Permatang Damar Laut is a coastal village within the city of George Town in the Malaysian state of Penang. It is located at the southern tip of Penang Island, about 17 km south of the city centre, making it the southernmost human settlement on the island. The village is hemmed in between the Penang International Airport to the north and the Malacca Strait to the south.

== Etymology ==
The Malay word 'Permatang' refers to the village's geographic landform, as it is situated on a ridge surrounded by mangrove swamps. 'Damar' in Malay means resin whilst Laut' is the Malay word for the sea; the village was purportedly where resin-producing trees once grew along the shore, hence the phrase 'Damar Laut'.

== History ==
According to historians in Universiti Sains Malaysia, the village of Permatang Damar Laut was founded in the late 18th century by three pioneers of Indonesian origin - Pah Kechil, Jamaluddin and Nakhoda Che Salleh. The village was one of the handful of autonomous Malay settlements that were established at the south of Penang Island at the time.

== Transportation ==
The main road within Permatang Damar Laut is Jalan Permatang Damar Laut, which forms part of the Federal Route 6. The thoroughfare cuts through the village, linking it with Batu Maung to the east and the old town of Bayan Lepas to the west. Permatang Damar Laut is also the southern terminus of Rapid Penang's bus route 302, which connects the village with several destinations along the eastern half of Penang Island, such as Batu Maung, Bayan Lepas, Bayan Baru and the city centre.

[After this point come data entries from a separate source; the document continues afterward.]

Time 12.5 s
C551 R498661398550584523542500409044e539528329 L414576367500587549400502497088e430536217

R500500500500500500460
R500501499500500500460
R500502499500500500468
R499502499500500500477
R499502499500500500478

To alleviate worsening traffic congestion in the area, the Malaysian Public Works Department has widened a stretch of the road leading to the village in 2017. The project also included the construction of a flyover and an elevated U-turn.

== Education ==
Permatang Damar Laut is served by a single primary school - SRK Permatang Damar Laut.

== Health care ==
The village contains a haemodialysis centre operated by the Penang Fo Yi Haemodialysis Society. Opened in 2017, the Fo Yi Medicare Centre is equipped with 30 dialysis machines, which allow it to treat 180 kidney patients per month.

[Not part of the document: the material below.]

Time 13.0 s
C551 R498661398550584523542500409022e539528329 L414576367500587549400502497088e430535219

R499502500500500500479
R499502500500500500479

==Alleged effect of Silicon Island reclamation==

In November 2024, Silicon Island reclamation works were suggested by the state housing and environment committee chairman to have caused pollution and algal bloom at nearby Pantai Esen beach.

The Penang infrastructure, transport and digital committee chairman, however, claimed lack of evidence to prove that it was because of reclamation and instead blamed it on agricultural activity and sewage treatment.